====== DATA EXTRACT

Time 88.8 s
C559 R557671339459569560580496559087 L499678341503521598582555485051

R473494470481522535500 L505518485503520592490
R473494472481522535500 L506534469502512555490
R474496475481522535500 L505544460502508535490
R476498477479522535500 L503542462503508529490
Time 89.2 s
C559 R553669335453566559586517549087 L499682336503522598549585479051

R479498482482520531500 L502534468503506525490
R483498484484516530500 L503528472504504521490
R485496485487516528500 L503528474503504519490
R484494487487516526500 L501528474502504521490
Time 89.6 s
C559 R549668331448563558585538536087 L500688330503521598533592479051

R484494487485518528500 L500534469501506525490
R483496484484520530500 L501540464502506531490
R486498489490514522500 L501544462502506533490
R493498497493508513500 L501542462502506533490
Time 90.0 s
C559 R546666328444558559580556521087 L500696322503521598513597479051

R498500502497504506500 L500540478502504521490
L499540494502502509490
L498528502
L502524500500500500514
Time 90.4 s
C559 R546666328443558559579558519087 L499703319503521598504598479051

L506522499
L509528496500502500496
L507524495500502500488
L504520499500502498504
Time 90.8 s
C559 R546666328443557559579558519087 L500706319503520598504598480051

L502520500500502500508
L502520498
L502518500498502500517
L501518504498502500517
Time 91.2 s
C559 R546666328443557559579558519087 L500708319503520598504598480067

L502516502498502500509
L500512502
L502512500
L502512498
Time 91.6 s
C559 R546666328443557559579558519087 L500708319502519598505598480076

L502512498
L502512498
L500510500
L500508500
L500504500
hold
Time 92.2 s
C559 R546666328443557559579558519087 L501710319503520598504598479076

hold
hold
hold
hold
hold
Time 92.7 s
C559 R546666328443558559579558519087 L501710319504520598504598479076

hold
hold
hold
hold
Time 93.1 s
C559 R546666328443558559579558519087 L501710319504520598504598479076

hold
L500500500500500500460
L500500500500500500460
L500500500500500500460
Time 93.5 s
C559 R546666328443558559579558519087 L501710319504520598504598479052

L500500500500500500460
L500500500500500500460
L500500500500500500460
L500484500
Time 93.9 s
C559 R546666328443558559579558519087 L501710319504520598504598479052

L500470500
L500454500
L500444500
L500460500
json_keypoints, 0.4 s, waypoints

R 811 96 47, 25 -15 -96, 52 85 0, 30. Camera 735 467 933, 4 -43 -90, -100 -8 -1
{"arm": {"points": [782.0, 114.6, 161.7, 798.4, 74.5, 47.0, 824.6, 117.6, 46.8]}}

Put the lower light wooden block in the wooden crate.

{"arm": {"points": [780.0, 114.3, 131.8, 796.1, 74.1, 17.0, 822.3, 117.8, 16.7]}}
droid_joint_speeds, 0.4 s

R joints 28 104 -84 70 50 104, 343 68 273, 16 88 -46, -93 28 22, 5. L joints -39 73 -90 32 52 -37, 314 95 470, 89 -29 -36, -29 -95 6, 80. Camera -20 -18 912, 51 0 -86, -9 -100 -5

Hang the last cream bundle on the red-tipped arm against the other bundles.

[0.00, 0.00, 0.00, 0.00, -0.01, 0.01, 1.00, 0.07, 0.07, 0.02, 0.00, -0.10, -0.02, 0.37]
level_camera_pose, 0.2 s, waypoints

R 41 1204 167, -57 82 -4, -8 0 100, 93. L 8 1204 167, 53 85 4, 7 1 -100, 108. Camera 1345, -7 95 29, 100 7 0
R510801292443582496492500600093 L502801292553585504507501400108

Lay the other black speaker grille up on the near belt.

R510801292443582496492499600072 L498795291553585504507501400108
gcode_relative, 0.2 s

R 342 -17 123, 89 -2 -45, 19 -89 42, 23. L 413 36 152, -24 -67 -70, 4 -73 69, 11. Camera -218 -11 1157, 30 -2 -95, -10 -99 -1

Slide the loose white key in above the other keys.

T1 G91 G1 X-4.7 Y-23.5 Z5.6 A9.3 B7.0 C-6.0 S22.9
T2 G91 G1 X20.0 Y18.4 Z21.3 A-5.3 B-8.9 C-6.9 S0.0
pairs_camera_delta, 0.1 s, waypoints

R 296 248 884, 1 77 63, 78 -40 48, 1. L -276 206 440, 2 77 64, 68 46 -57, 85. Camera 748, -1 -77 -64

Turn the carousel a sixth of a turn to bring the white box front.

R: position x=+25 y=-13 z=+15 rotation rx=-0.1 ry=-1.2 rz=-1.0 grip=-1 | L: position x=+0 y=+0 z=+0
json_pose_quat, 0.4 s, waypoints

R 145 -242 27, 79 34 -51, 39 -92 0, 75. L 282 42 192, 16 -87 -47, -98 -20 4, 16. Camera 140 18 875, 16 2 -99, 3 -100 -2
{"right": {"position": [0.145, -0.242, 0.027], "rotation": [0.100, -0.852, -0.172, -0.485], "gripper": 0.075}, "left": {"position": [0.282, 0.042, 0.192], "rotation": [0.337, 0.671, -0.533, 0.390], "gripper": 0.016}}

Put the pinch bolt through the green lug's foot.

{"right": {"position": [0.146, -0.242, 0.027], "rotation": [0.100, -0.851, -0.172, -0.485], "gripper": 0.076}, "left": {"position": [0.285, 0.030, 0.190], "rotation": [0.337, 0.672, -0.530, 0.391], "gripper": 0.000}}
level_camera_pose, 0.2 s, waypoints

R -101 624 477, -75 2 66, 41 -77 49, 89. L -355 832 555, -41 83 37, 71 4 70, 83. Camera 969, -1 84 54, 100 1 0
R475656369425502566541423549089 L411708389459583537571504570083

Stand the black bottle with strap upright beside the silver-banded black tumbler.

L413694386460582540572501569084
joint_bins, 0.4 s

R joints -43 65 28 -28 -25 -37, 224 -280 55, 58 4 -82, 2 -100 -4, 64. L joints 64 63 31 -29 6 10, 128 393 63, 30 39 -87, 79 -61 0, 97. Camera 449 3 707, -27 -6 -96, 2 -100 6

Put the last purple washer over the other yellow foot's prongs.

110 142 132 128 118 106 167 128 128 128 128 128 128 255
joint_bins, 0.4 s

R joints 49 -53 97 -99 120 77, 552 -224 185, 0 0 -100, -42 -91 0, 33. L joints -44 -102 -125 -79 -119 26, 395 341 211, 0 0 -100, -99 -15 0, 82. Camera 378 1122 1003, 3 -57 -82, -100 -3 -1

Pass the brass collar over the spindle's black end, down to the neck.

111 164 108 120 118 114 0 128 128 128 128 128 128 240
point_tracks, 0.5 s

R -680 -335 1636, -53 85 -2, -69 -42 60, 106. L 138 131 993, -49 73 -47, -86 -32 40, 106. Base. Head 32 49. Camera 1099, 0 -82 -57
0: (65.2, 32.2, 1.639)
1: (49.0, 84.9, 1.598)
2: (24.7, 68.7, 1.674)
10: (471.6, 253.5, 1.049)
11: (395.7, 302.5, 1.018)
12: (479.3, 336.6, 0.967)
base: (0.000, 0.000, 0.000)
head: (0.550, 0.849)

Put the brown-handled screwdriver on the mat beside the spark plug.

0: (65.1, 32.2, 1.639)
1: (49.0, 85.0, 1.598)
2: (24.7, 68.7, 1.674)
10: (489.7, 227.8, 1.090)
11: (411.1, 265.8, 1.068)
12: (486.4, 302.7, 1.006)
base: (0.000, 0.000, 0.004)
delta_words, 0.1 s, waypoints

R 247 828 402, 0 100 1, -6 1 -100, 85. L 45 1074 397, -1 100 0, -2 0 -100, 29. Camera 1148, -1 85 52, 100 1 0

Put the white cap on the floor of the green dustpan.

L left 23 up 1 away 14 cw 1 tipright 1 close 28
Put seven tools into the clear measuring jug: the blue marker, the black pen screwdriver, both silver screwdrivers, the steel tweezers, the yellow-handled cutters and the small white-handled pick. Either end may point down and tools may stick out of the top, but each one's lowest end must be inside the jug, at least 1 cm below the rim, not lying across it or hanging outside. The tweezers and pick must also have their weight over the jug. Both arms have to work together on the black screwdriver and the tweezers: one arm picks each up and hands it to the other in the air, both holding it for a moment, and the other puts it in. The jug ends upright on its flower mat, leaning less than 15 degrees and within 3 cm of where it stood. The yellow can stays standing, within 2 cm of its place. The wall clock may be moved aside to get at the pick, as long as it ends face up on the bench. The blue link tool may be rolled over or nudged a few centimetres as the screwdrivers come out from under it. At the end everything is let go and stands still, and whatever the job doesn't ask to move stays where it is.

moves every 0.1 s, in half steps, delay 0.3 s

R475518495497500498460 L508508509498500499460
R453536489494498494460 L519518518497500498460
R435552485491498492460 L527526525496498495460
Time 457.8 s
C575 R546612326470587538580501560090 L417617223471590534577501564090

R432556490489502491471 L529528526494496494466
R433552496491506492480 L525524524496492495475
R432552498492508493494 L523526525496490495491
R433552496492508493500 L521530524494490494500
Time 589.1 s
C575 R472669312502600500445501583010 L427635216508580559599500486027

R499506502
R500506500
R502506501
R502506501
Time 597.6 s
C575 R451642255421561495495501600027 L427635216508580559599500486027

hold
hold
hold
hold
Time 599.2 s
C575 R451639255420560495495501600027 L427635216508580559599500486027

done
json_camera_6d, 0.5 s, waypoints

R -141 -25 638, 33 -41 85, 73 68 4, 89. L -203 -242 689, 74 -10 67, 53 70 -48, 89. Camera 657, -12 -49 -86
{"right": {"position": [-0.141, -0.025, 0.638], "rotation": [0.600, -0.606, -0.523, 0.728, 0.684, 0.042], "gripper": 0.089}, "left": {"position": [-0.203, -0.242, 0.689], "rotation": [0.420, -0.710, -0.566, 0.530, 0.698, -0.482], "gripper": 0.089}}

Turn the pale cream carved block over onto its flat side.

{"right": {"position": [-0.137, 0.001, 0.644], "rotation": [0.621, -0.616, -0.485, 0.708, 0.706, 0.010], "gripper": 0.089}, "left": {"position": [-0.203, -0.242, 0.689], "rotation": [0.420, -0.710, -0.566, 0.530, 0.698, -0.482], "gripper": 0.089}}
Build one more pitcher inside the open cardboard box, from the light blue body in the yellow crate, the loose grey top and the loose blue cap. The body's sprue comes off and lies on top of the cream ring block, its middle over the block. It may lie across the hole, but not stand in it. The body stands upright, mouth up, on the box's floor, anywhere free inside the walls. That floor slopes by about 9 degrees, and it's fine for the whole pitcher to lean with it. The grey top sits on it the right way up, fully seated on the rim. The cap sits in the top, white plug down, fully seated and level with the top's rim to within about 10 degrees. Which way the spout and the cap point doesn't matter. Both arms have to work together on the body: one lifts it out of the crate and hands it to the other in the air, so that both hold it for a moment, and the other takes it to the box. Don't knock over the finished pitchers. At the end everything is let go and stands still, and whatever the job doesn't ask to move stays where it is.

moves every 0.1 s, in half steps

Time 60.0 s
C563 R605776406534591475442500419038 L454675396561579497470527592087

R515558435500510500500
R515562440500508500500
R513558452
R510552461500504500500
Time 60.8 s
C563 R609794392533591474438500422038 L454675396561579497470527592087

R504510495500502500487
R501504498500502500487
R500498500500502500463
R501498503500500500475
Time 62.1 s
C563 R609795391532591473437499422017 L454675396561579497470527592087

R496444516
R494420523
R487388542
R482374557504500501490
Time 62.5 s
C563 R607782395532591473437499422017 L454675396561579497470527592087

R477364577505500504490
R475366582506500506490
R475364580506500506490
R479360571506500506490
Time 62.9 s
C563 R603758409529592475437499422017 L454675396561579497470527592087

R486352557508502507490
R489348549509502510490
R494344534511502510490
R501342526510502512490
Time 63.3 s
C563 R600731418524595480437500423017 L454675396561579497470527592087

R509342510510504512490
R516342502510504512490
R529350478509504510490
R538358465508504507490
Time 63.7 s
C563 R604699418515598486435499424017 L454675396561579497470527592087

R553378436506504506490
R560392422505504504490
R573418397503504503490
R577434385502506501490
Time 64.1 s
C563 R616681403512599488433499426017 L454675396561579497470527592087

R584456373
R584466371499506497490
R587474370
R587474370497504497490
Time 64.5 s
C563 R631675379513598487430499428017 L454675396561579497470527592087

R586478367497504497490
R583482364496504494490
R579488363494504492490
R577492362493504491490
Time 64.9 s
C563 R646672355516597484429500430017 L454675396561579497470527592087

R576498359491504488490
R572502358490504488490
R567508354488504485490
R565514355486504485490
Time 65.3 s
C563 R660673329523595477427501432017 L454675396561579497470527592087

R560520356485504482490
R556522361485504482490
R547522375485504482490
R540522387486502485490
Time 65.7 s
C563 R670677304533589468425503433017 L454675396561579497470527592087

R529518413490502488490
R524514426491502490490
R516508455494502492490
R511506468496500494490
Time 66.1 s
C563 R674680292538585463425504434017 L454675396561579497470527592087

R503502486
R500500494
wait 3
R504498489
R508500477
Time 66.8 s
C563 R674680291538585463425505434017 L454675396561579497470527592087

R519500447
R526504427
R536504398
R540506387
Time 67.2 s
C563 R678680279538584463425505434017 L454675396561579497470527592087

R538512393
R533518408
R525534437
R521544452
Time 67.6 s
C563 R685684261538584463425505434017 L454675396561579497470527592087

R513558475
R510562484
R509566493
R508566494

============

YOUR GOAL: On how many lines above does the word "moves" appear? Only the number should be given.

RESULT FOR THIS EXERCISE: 2